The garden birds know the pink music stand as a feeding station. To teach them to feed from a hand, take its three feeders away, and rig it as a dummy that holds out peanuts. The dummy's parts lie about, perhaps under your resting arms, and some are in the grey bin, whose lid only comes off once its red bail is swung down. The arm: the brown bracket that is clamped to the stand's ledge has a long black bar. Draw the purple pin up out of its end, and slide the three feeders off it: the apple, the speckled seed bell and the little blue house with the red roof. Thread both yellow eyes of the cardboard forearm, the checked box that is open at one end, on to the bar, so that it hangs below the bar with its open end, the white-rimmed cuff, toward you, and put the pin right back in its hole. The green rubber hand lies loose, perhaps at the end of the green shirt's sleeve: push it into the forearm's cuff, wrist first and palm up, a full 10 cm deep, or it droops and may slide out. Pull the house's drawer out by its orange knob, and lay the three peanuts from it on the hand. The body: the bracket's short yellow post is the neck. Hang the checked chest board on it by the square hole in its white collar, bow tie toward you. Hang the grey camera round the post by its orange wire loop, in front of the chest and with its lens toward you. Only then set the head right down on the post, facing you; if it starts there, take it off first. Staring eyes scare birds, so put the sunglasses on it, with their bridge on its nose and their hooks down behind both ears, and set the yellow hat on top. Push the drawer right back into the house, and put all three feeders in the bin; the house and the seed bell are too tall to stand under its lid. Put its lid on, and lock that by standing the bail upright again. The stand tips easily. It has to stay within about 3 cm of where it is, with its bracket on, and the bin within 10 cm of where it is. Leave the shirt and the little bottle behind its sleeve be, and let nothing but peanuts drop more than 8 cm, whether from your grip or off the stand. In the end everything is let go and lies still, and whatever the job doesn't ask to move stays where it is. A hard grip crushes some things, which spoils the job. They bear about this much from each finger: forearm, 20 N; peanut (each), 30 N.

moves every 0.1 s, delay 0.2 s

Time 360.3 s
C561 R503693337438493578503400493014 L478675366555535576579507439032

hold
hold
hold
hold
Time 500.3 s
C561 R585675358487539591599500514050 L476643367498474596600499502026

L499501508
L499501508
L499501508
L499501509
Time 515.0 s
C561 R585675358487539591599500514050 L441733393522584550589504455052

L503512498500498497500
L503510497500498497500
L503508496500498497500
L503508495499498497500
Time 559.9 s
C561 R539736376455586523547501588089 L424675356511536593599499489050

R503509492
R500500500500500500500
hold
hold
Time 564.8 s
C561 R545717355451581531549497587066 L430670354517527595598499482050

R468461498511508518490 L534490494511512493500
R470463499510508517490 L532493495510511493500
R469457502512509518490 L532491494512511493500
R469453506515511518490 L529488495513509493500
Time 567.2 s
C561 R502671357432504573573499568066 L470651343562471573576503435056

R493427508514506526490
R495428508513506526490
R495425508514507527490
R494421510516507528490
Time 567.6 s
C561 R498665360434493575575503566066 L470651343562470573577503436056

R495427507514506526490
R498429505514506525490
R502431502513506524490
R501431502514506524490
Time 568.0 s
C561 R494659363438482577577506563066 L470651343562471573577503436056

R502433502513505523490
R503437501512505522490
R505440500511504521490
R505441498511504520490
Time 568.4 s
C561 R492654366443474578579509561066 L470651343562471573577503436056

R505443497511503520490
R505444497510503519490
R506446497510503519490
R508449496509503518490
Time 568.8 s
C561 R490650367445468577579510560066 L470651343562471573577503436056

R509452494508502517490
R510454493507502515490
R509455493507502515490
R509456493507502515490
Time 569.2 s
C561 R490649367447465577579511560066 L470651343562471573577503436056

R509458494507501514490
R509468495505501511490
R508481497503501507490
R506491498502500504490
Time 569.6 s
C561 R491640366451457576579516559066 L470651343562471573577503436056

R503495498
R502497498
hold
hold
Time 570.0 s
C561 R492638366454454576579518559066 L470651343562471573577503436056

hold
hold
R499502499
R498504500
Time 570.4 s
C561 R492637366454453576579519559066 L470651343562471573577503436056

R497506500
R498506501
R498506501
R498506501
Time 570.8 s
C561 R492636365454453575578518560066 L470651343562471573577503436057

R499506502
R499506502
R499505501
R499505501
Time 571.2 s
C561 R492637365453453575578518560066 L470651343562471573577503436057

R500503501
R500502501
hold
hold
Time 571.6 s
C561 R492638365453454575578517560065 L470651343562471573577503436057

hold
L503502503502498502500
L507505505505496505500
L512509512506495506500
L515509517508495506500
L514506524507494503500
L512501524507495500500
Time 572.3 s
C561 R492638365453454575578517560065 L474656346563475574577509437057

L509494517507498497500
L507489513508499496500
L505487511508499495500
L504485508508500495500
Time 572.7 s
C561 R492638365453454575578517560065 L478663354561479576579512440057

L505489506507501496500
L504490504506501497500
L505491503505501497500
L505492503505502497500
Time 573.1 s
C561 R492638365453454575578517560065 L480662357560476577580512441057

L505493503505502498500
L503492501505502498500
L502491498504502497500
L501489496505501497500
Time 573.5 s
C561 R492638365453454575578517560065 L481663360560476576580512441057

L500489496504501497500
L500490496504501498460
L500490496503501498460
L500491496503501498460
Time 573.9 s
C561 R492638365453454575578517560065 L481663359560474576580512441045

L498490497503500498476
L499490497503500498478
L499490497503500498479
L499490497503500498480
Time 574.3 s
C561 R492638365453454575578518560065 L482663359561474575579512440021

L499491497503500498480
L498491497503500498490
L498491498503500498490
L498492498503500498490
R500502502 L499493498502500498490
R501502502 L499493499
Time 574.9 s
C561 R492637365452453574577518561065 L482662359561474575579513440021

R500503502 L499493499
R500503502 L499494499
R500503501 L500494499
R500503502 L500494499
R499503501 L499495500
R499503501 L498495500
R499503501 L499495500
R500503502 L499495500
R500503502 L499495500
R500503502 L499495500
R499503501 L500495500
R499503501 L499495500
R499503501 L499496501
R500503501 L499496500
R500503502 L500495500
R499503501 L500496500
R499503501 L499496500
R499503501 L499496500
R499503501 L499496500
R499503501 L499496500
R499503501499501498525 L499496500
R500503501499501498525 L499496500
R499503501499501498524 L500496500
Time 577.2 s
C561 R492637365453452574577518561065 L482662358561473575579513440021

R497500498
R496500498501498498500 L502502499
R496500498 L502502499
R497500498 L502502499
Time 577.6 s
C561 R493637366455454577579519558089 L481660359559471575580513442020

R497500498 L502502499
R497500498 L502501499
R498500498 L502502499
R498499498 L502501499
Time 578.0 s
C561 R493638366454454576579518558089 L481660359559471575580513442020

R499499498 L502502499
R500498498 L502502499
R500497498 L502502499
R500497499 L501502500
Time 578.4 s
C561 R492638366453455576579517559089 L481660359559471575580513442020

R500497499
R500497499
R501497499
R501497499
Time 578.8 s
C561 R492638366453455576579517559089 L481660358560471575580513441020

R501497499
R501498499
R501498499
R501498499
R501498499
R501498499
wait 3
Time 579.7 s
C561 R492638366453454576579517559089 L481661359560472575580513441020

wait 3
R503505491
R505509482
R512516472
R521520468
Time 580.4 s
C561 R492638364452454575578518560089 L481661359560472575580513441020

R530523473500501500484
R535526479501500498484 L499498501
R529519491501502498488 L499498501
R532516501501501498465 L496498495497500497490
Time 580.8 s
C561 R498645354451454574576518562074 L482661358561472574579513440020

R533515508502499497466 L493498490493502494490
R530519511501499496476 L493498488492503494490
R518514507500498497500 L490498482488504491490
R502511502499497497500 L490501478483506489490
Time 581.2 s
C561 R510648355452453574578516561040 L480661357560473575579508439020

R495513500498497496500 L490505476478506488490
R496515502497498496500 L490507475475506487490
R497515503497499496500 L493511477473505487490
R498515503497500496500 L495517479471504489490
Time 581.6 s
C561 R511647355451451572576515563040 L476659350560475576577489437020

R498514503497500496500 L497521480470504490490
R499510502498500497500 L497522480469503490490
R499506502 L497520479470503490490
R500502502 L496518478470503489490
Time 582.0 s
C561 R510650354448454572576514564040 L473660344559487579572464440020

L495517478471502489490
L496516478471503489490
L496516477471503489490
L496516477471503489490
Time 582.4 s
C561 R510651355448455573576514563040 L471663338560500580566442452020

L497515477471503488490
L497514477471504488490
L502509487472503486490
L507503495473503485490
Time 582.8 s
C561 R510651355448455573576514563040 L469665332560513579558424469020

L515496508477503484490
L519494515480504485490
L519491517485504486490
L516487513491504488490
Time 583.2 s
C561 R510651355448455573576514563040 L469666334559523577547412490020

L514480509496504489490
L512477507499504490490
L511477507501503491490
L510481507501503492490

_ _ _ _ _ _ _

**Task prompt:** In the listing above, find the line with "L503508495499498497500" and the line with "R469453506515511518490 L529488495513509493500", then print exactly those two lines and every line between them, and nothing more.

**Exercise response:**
L503508495499498497500
Time 559.9 s
C561 R539736376455586523547501588089 L424675356511536593599499489050

R503509492
R500500500500500500500
hold
hold
Time 564.8 s
C561 R545717355451581531549497587066 L430670354517527595598499482050

R468461498511508518490 L534490494511512493500
R470463499510508517490 L532493495510511493500
R469457502512509518490 L532491494512511493500
R469453506515511518490 L529488495513509493500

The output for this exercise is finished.